Stick with soft power

"Washington," he writes boldly, "had a contradictory policy on Iran. It spoke loudly against Iran, and it refused to talk with Iranians." He was frustrated as ambassador to Iraq 2004-7, alert to the instability that the US occupation had caused, the horrendous deaths from the defection to the rebels of fired Iraqi army soldiers/ officers.

The humiliated soldiers were pushed into the hands of the hastily founded Al-Qaeda in Iraq (AQI) by the US after disbanding the Iraqi Army. There had been no al-Qaeda before the invasion. The US created it, whether by bungling (or to play the devil, Israeli-style).

Iran was willing to negotiate to help quell the chaos, and was spurned. It was the same during and after 9/11, when both Iran and Russia reached out to the US and offered full cooperation. Russia was fine, at least for the moment. (It was vital to get US forces through Russia to invade Afghanistan, and bases in the ex-Soviet 'stans'.)

But, again, Iran's (very valuable) offer of help was snubbed. One thing ZKh is not, is stupid. He knows his life in Iraq and the future of Iraq would have been far better with Iran's cooperation. Ditto Afghanistan. He kept asking in both places and was ignored. Good for you, Zal.

In Iraq, Iran wielded/ wields much more power than the US ever will, whether or not the US makes friends. But ZKh also knows Iran is very very eager for an end to sanctions and normalization of relations.

The US embassy in Tehran lies empty apart from some fabulous anti-imperialist murals. Rather than it remaining as a museum of the revolution, the US has a win-win: get its embassy back, and close a pilgrimage site honouring the Iranian revolution. Its return to the embassy would be welcomed by almost all.

Talks would offer the prospect of influencing Iran, as opposed to now, when the US forces Iran to dig in its heels in the face of Venezuela-coup-style economic war, complete with MEK taking the role of the coup-makers in Caracas.

In 2006, ZKh writes,

I repeatedly asked for the authority to engage the Iranians in Iraq, just as I had done with Iranian officials while in Afghanistan. They ignored my requests. I raised the issue with President Bush at an NSC meeting. He authorized me to engage the Iranians.

[SCIRI leader] Hakim then traveled to Iran and met with Ayatollah Khamenei.

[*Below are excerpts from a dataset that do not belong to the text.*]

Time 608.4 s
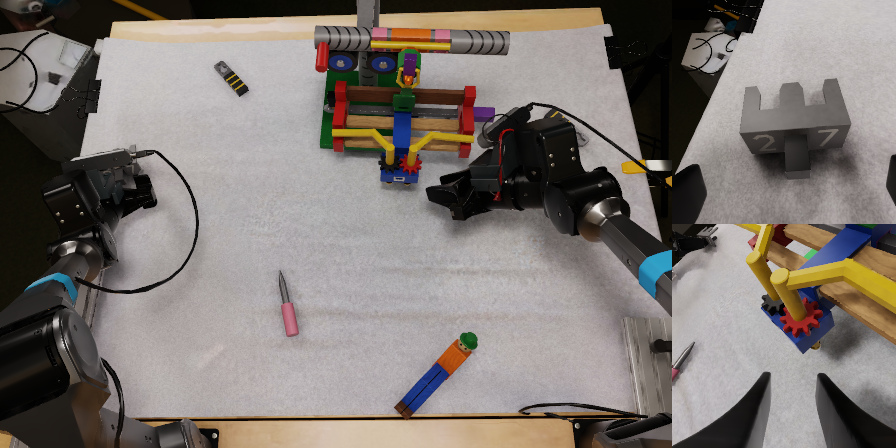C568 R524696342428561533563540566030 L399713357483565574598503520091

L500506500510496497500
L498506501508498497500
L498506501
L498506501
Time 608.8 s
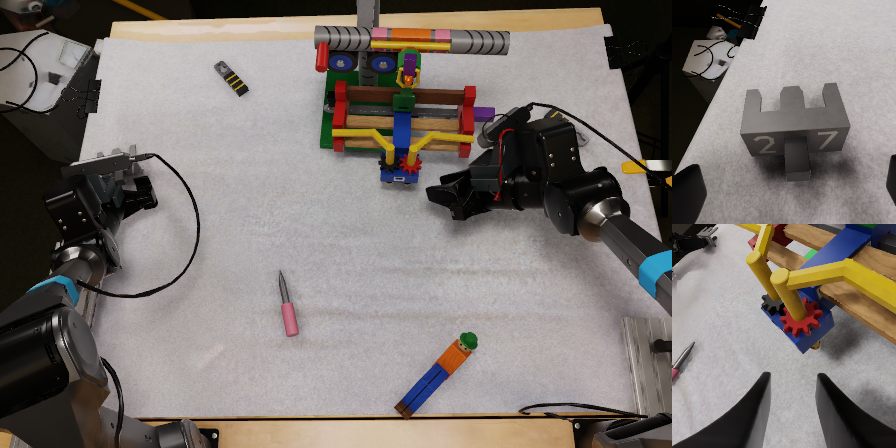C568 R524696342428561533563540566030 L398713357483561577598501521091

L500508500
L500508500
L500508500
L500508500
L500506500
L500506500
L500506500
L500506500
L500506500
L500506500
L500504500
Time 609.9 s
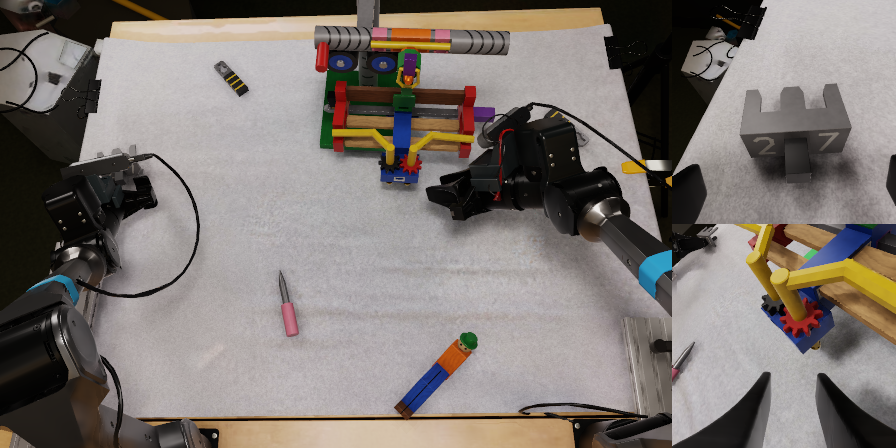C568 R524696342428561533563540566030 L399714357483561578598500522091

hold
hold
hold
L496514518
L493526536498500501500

He convinced the ayatollah that a dialogue between the US and Iran was in the interest of Iraq, Iraqi Shia, and Iran itself. Khamenei wanted to talk about all the issues dividing the US and Iran. " For reasons unclear to me, Washington did an about-face.

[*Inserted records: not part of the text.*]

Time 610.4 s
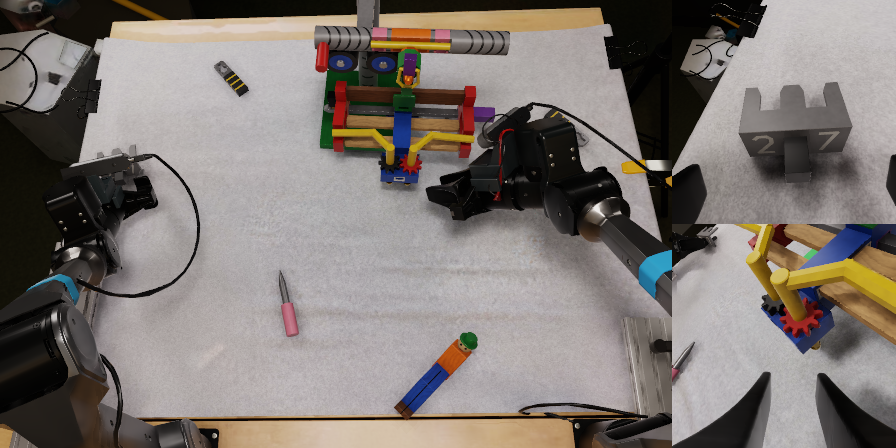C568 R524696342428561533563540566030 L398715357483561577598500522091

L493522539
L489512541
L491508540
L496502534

Khamenei was needlessly insulted and concluded the US could not be trusted. ZKh was not amused. So he took things into his own hands, Afghan-style:

General Casey and I decided to target Iranian Quds Force officers when they traveled to Iraq.

They arrested one at Hakim's residence and took him in for interrogation. Hakim was furious, but ZKh told Hakim he was a powerful political leader.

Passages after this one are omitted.